From the Greatest Generation to more recent retirees in the Baby Boomer population, people over the age of 60 account for 30% of investment fraud victims.  To make matters worse, this is a GROWING concern.  The 65-and-older population grew 18% between 2000 and 2011 to 41.4 million, and the aging population is expected to nearly double by 2029. 

The average loss for senior financial fraud victims is between $12,500 and $25,000.  But there’s no need for YOU to become a part of that statistic.  Prepare yourself with information and learn how fraudsters operate. 

Why Are Seniors Targeted?

Several factors add up to equal an appealing target.  There are some common traits among seniors that are exploited by fraudsters. 

  • Trust: Seniors grew up in a different generation. Older generations tend to be more trusting.  Also, communities were smaller then, and people knew their neighbors.  Some seniors come from towns where folks didn’t lock their doors.
  • Manners: Again, this is a generational issue. Etiquette is changing.  While younger people are fine with telling someone to leave them alone, a senior citizen may feel it’s rude to hang up when they receive an unsolicited call. 
  • Isolation: Many seniors, especially widows, are socially isolated and possibly depressed.
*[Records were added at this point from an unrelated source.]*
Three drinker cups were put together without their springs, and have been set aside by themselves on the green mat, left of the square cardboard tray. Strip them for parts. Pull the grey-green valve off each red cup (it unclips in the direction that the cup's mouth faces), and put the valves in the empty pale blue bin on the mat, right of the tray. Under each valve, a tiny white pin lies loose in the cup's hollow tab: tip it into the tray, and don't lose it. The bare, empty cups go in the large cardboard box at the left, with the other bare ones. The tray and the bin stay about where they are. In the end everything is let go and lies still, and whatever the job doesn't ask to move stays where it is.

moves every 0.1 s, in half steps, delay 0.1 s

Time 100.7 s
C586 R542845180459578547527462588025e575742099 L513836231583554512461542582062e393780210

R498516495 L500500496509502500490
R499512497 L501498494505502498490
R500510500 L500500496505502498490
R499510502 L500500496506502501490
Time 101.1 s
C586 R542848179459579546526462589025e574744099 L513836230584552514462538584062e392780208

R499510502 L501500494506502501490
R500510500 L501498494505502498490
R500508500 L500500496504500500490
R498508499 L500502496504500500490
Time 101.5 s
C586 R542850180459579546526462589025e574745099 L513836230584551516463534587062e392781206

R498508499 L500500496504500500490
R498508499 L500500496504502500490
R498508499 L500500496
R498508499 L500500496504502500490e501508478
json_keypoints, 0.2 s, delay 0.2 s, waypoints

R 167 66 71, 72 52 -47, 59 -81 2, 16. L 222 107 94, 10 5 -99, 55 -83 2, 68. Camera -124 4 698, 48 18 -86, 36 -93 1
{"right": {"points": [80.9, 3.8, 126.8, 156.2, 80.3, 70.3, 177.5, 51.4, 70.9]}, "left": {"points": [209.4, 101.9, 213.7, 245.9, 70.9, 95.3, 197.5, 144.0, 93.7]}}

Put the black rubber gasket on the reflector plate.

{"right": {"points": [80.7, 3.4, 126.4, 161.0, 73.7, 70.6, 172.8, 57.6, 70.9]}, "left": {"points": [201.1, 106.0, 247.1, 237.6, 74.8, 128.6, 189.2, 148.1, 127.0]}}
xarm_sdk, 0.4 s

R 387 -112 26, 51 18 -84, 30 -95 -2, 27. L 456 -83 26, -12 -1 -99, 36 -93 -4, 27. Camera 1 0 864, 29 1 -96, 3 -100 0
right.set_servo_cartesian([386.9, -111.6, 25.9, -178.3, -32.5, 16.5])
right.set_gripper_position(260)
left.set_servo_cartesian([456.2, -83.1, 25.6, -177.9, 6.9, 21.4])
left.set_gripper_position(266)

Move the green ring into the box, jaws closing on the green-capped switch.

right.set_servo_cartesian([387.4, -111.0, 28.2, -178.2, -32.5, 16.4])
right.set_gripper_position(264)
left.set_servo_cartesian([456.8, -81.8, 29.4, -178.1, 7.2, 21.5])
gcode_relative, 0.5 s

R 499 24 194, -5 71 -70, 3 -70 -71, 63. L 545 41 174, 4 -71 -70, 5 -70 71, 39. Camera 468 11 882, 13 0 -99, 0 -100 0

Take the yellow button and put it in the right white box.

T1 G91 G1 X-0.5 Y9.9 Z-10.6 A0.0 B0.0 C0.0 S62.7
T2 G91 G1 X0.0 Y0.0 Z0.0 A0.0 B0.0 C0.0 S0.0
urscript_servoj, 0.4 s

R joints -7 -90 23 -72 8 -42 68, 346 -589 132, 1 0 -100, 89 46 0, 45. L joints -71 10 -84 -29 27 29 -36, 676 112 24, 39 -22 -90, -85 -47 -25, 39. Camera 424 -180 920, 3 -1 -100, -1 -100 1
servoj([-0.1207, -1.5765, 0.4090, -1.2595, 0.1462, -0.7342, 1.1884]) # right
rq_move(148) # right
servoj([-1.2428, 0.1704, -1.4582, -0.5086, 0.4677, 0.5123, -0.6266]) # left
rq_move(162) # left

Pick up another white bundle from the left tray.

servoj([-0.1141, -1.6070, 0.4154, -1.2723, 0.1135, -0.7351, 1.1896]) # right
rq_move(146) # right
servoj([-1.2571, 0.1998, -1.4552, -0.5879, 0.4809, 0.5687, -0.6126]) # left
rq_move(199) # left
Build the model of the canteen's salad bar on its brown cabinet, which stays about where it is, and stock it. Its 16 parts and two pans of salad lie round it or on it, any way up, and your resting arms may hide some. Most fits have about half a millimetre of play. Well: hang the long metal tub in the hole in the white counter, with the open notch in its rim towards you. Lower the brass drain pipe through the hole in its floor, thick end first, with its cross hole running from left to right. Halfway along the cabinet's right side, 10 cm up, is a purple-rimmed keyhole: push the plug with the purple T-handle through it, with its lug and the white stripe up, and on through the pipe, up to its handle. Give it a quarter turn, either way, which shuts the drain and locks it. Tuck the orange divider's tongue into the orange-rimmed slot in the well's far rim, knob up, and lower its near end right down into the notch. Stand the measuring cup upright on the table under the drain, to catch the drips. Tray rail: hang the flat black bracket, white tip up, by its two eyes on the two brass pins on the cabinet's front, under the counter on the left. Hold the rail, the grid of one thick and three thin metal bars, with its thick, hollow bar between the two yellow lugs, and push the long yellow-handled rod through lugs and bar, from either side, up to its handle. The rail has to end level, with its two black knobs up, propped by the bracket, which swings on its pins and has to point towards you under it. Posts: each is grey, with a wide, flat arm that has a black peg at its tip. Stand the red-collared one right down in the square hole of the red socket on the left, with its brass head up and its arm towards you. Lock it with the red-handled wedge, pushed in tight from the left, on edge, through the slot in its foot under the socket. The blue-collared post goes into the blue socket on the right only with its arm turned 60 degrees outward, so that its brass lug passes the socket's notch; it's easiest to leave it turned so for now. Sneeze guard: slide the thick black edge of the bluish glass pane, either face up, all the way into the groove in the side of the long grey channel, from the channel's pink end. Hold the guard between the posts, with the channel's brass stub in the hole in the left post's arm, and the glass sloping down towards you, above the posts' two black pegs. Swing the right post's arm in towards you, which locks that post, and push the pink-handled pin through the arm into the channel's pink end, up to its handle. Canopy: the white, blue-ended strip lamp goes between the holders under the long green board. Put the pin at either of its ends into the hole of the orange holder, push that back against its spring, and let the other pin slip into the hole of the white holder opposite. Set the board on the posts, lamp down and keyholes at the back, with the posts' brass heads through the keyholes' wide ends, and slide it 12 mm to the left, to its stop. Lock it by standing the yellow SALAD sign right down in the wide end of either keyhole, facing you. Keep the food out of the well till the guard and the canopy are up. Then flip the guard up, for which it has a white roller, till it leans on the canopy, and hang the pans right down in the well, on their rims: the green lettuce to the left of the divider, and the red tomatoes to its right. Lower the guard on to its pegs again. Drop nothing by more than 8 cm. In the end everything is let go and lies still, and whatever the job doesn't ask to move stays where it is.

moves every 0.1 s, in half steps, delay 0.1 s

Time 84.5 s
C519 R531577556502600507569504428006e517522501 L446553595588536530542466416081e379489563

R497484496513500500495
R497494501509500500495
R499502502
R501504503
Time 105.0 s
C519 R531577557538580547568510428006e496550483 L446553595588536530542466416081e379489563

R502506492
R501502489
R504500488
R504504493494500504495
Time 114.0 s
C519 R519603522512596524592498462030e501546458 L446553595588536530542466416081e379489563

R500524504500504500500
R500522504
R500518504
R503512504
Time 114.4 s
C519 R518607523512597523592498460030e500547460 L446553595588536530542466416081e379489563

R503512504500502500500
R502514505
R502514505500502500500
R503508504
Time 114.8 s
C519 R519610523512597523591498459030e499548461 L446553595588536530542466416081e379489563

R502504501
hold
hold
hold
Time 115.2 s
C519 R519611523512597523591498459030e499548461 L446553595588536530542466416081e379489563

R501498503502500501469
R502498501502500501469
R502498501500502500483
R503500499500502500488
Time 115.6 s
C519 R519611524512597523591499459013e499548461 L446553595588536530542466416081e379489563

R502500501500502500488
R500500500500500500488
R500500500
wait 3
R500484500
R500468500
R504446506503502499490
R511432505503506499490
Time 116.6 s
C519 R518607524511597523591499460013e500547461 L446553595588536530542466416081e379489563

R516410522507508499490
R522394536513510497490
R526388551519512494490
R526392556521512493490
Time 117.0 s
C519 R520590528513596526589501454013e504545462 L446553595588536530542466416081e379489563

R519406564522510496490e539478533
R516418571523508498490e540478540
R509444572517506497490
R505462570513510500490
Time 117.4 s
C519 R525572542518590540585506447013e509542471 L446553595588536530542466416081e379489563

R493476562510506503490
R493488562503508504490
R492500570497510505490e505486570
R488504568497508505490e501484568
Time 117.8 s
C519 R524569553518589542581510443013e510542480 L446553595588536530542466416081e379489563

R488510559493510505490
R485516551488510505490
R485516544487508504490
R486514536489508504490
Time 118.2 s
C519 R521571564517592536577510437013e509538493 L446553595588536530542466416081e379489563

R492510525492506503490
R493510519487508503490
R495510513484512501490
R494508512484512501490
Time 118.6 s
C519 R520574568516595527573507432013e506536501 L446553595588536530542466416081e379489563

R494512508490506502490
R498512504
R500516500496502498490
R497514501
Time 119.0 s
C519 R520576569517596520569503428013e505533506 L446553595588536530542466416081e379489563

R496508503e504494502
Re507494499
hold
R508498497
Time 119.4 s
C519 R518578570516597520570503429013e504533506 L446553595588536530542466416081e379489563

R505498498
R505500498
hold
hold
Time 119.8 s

A fraudster who offers companionship has a better chance at manipulating seniors. 
  • Interest: If a senior made bad financial decisions in the past and is now worried about the future, he or she could be looking for good deals. The promise of high returns with low risk is too tempting to pass up.

Cognitive Impairment

There’s one more critical concern facing some senior investors: cognitive impairment. There is a neurobiological basis for some seniors’ vulnerability to financial exploitation.  According to an article published in the Journal of the American Society on Aging in the summer of 2012, “of the 25 million people in the United States in 2008, ages 71 and older, 35 percent had some form of cognitive impairment or dementia.”  While it’s easy enough to see how dementia could lead to poor decision making with money, even people with mild cognitive impairment are at risk.  Research by Daniel Marson, J.D., Ph.D., Professor of Neurology at the University of Alabama at Birmingham, found people with mild cognitive impairment make FOUR TIMES the financial errors as those without the condition. 

Financial exploitation of seniors is about more than money.  It’s a health concern.  That’s why the Elder Investment Fraud and Financial Exploitation program, or EIFFE, was created.  Seniors, their families, and even their medical care providers are encouraged to visit www.investorprotection.org to learn more. 

Getting Help

If you or someone you know may be a victim of senior financial exploitation, the Indiana Council Against Senior Exploitation, is a great resource to use in order to get the assistance you need. Indiana MoneyWise and the Indiana Secretary of State’s office are founding members of IN-CASE. IN-CASE is a statewide collaboration between dozens of organizations and individuals who are dedicated to the goal of preventing and ending all forms of senior exploitation and abuse. IN-CASE members include government agencies, law enforcement, not-for-profits, medical providers, and legal providers.